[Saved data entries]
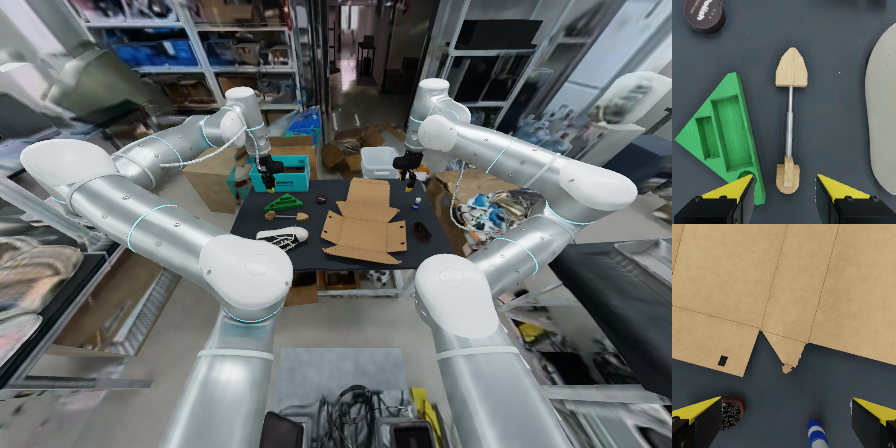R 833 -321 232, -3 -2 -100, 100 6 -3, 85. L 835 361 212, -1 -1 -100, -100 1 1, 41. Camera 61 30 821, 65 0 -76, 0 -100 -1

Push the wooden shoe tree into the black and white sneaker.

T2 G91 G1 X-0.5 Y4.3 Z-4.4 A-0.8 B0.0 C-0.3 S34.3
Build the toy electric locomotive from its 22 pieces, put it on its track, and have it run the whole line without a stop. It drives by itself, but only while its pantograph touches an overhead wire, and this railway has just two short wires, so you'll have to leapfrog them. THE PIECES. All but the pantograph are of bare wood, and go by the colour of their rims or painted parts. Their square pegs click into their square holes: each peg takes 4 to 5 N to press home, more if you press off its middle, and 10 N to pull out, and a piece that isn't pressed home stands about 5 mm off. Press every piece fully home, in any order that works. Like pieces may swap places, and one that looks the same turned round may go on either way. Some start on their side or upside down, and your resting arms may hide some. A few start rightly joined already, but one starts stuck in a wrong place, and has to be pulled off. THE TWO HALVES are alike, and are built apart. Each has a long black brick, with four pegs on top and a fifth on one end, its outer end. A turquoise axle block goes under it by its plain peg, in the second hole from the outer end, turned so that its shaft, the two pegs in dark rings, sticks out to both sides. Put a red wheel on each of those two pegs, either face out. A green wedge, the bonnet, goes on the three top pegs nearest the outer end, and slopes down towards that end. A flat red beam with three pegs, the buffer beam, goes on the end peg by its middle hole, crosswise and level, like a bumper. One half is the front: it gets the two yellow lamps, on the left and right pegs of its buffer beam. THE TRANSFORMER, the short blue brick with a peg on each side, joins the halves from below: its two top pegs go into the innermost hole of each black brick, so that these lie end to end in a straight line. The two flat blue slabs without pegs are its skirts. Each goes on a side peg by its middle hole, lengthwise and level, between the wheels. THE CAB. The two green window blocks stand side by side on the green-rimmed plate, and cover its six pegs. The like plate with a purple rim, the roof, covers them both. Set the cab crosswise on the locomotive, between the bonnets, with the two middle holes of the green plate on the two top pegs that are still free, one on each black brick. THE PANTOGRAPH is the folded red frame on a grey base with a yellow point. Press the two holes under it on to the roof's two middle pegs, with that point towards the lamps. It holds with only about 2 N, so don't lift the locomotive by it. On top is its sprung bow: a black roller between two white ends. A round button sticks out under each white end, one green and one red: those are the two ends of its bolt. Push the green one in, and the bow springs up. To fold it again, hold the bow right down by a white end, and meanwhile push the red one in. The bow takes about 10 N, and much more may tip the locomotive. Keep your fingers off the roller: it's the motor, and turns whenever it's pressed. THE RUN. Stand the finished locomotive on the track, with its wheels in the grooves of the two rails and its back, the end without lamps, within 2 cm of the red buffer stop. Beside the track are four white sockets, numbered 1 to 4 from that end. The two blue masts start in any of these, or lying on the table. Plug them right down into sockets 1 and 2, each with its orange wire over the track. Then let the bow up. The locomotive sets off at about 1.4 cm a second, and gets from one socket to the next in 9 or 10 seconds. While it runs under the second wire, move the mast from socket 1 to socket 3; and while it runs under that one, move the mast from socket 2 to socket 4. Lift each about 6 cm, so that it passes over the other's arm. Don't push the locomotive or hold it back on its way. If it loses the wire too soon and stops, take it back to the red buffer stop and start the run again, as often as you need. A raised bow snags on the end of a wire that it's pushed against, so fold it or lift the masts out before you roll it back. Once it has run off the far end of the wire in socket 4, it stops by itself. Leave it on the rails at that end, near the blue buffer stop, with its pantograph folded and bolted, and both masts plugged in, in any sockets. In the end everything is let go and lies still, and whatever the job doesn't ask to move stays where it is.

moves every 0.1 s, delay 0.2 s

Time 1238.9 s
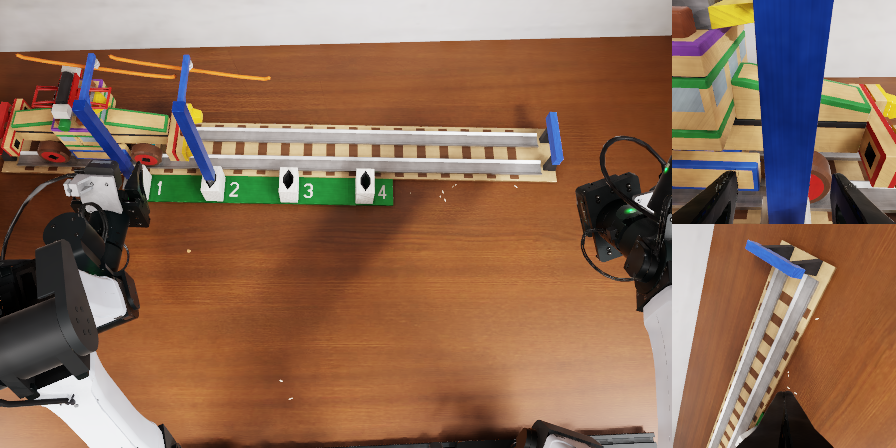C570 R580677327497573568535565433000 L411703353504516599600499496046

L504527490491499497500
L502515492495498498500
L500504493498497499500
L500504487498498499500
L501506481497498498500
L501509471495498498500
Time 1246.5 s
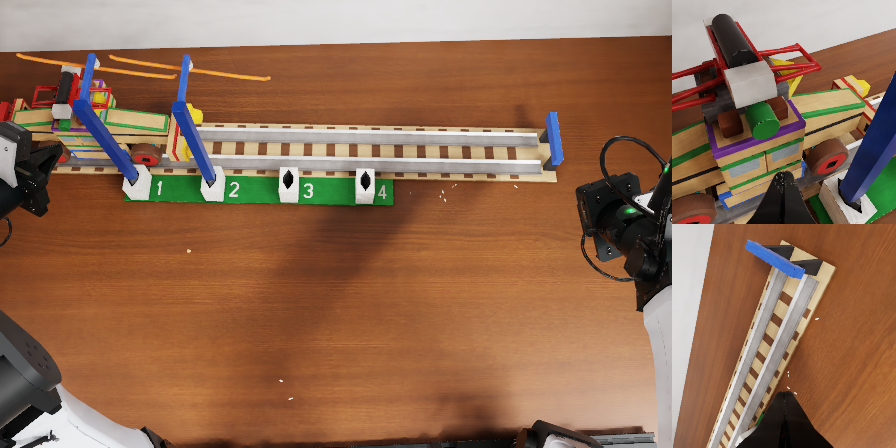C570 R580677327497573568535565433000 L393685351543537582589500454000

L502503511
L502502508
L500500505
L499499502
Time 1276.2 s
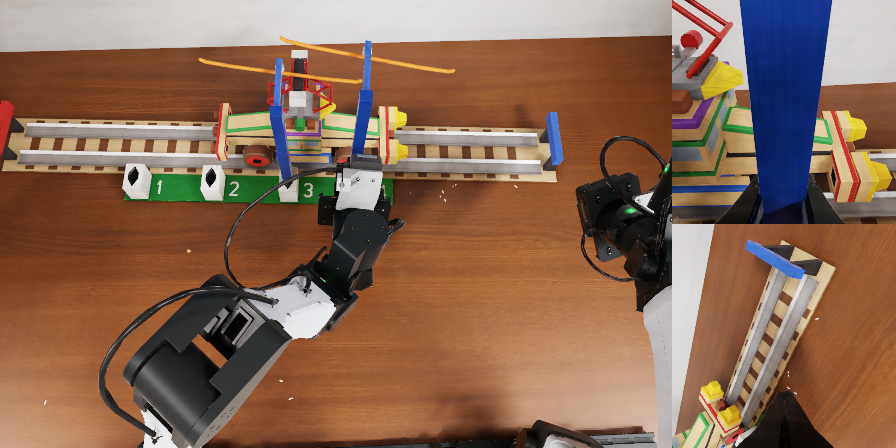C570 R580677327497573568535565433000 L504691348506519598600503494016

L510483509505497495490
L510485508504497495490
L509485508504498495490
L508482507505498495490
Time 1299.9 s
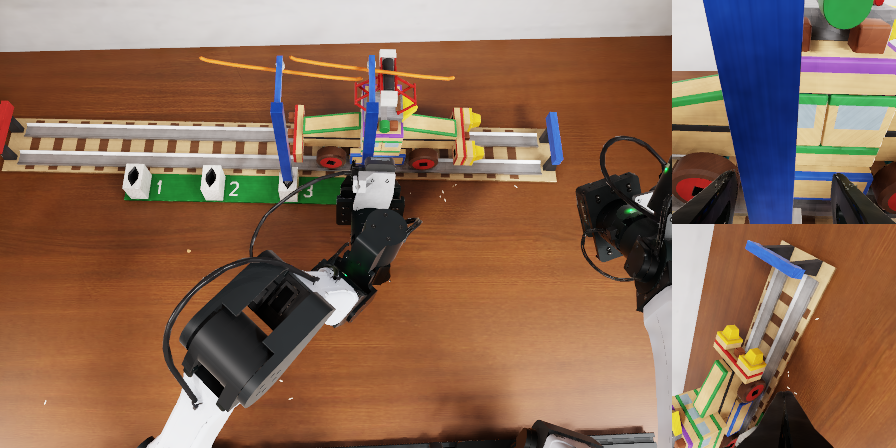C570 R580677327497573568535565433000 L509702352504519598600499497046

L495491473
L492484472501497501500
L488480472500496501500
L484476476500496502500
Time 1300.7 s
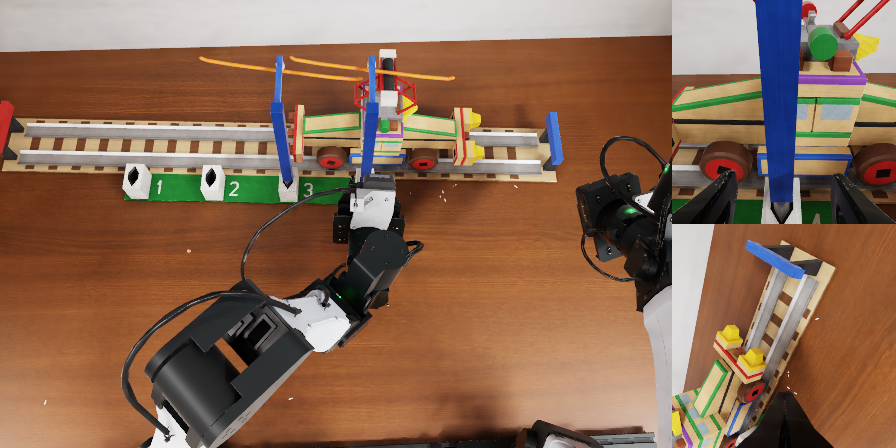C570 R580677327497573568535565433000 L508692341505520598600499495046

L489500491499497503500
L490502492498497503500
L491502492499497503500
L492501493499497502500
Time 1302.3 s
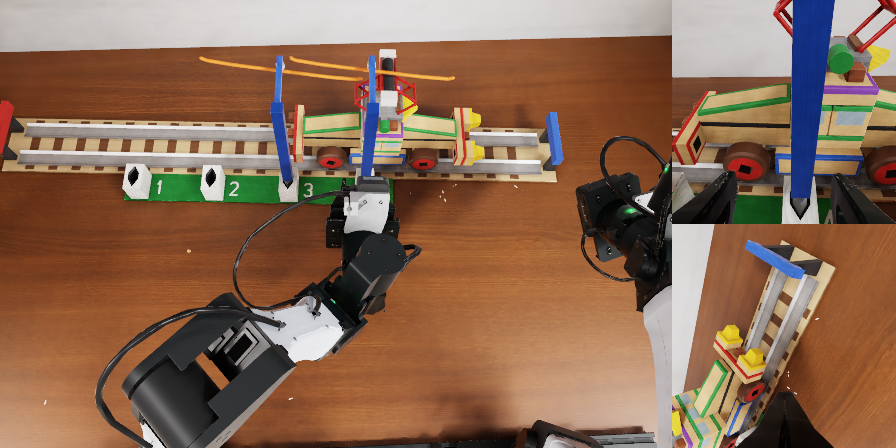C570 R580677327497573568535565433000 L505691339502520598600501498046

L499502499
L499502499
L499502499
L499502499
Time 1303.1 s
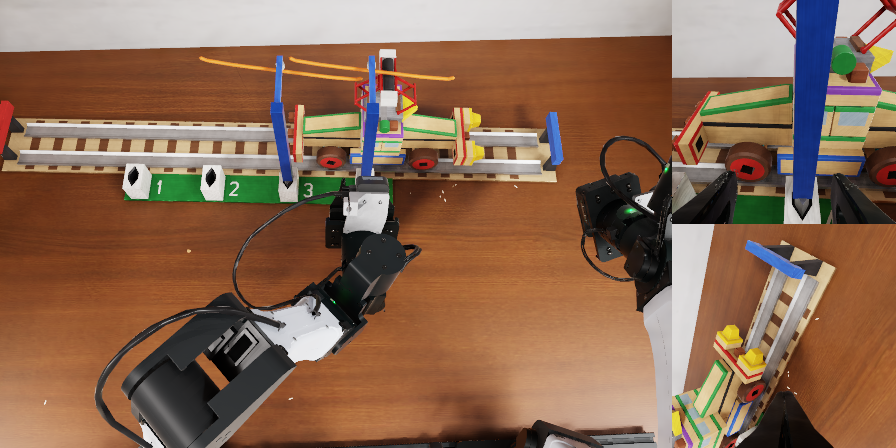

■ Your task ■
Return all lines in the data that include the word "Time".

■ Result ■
Time 1238.9 s
Time 1246.5 s
Time 1276.2 s
Time 1299.9 s
Time 1300.7 s
Time 1302.3 s
Time 1303.1 s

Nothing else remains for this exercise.